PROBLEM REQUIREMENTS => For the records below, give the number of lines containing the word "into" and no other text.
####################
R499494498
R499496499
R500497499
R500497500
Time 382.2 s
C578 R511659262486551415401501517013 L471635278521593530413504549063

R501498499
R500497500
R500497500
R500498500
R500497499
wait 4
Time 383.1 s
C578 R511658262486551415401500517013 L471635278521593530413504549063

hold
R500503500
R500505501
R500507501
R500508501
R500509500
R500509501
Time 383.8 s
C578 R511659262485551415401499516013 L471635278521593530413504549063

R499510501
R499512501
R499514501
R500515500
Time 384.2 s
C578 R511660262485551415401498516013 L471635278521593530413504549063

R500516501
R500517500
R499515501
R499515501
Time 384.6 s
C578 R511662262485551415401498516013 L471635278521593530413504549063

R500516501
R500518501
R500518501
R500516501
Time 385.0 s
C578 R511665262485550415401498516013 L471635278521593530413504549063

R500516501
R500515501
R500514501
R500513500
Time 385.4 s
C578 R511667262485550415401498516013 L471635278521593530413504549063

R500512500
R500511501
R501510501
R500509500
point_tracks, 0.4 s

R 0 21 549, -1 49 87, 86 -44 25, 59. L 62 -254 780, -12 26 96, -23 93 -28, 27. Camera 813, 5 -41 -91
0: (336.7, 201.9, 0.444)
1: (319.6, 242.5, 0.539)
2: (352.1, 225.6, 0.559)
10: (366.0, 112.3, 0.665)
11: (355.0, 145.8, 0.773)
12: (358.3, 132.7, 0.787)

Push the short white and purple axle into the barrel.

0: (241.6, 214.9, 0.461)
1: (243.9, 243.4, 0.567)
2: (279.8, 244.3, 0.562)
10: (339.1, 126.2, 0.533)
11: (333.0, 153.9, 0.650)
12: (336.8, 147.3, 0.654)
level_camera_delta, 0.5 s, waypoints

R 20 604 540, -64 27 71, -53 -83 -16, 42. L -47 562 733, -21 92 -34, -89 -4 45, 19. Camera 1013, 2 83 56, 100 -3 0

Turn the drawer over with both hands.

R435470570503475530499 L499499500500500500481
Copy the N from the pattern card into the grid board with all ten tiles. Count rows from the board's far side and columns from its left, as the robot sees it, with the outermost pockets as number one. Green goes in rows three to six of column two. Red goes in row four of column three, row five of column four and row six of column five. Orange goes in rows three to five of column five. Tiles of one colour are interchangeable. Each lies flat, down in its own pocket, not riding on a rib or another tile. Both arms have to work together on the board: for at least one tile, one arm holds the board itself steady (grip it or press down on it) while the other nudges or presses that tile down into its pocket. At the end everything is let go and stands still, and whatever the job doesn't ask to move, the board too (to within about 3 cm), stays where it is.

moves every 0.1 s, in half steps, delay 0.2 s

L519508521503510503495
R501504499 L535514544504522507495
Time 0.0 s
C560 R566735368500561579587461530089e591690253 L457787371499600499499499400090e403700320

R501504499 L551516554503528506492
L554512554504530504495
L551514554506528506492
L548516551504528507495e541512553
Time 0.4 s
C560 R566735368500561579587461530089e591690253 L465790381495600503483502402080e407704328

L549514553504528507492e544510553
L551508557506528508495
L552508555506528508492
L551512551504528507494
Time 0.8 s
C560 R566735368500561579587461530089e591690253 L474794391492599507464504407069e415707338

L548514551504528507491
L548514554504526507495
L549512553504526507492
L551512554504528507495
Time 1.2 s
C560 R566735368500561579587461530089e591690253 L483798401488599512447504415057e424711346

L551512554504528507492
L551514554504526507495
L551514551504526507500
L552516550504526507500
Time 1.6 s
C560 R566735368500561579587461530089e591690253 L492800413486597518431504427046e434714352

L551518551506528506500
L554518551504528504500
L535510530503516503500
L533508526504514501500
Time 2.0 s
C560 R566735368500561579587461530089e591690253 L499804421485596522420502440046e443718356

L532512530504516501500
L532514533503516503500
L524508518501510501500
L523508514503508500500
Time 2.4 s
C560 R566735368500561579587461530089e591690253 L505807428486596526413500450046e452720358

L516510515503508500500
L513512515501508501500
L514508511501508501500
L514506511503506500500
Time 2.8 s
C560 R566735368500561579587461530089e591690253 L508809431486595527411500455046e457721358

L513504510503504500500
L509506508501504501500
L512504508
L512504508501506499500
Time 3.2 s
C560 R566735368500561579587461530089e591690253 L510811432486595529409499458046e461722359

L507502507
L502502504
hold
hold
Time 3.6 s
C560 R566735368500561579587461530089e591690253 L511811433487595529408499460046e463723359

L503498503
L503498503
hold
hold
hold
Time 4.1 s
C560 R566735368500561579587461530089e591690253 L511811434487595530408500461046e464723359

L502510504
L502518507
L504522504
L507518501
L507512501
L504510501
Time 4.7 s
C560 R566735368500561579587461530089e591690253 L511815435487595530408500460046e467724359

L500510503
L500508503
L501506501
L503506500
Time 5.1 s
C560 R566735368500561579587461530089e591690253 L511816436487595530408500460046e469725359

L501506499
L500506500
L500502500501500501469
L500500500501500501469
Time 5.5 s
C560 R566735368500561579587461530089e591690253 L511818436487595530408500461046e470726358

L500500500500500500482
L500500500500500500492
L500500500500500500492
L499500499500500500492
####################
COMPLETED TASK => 2